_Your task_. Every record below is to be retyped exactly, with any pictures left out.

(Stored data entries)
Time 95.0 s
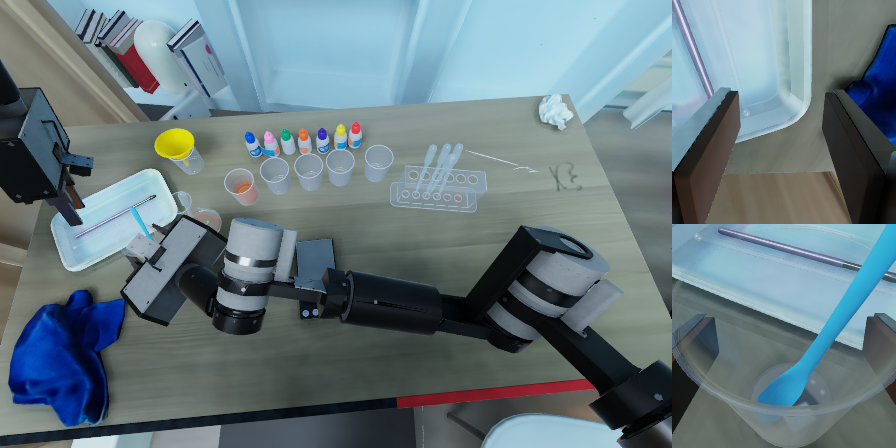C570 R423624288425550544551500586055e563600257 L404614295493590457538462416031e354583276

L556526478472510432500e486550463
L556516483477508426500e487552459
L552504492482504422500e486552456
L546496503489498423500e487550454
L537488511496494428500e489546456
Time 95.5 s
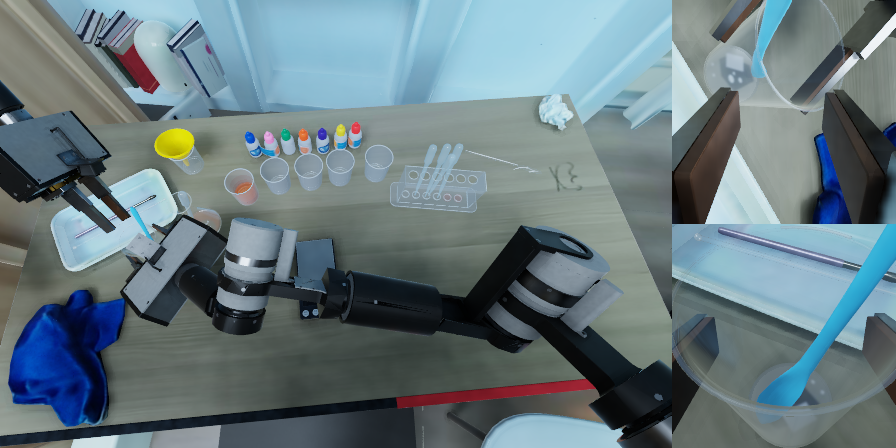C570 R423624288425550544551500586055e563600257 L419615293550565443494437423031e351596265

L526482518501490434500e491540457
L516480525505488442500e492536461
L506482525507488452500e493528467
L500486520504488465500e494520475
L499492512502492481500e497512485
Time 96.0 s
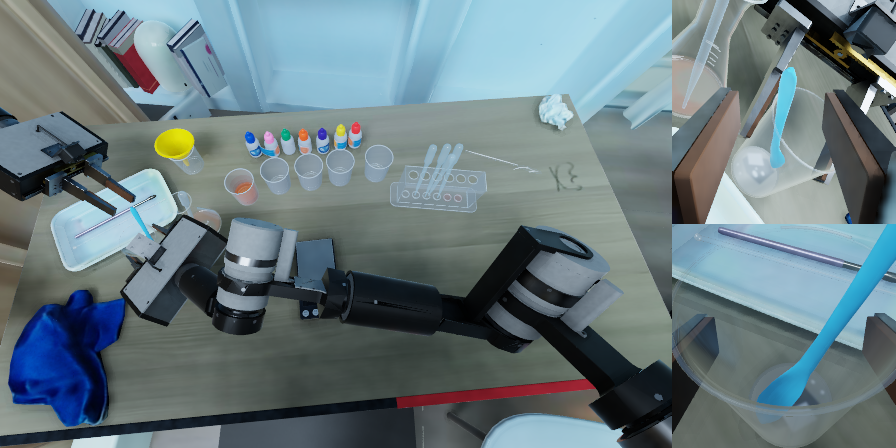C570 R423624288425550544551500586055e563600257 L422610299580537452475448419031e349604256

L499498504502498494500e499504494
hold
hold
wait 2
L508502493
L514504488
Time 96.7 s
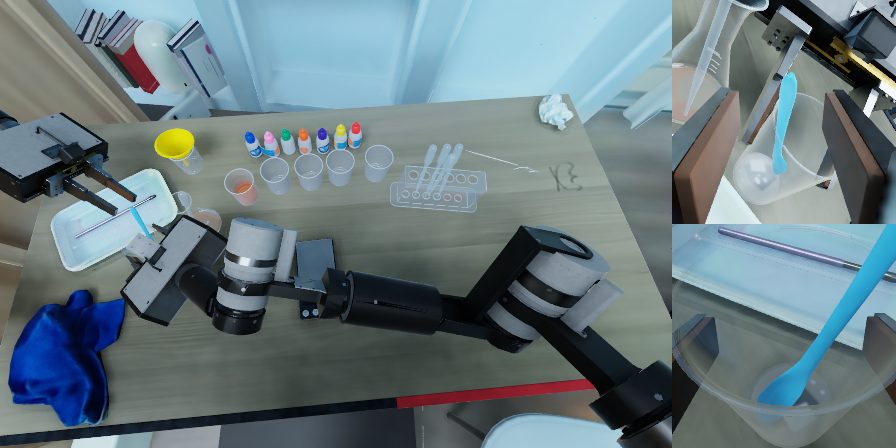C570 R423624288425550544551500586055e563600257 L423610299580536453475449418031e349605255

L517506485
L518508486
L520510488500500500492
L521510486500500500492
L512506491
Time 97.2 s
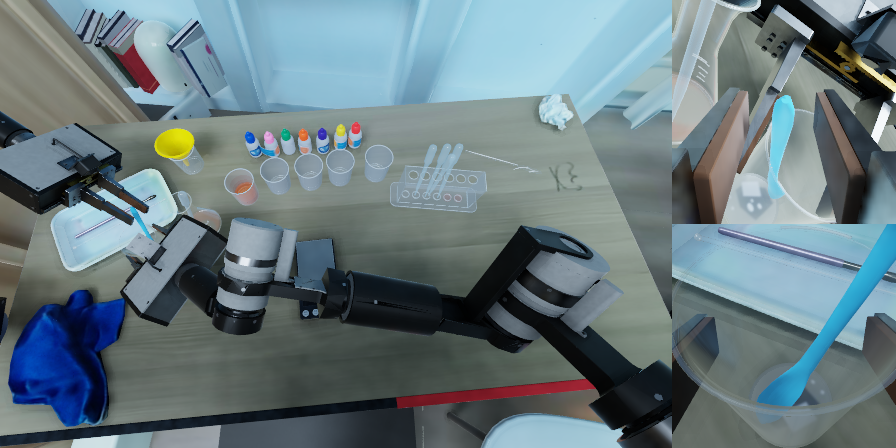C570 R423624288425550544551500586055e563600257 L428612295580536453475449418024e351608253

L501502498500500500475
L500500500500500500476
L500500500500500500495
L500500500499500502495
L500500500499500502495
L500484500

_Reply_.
Time 95.0 s
C570 R423624288425550544551500586055e563600257 L404614295493590457538462416031e354583276

L556526478472510432500e486550463
L556516483477508426500e487552459
L552504492482504422500e486552456
L546496503489498423500e487550454
L537488511496494428500e489546456
Time 95.5 s
C570 R423624288425550544551500586055e563600257 L419615293550565443494437423031e351596265

L526482518501490434500e491540457
L516480525505488442500e492536461
L506482525507488452500e493528467
L500486520504488465500e494520475
L499492512502492481500e497512485
Time 96.0 s
C570 R423624288425550544551500586055e563600257 L422610299580537452475448419031e349604256

L499498504502498494500e499504494
hold
hold
wait 2
L508502493
L514504488
Time 96.7 s
C570 R423624288425550544551500586055e563600257 L423610299580536453475449418031e349605255

L517506485
L518508486
L520510488500500500492
L521510486500500500492
L512506491
Time 97.2 s
C570 R423624288425550544551500586055e563600257 L428612295580536453475449418024e351608253

L501502498500500500475
L500500500500500500476
L500500500500500500495
L500500500499500502495
L500500500499500502495
L500484500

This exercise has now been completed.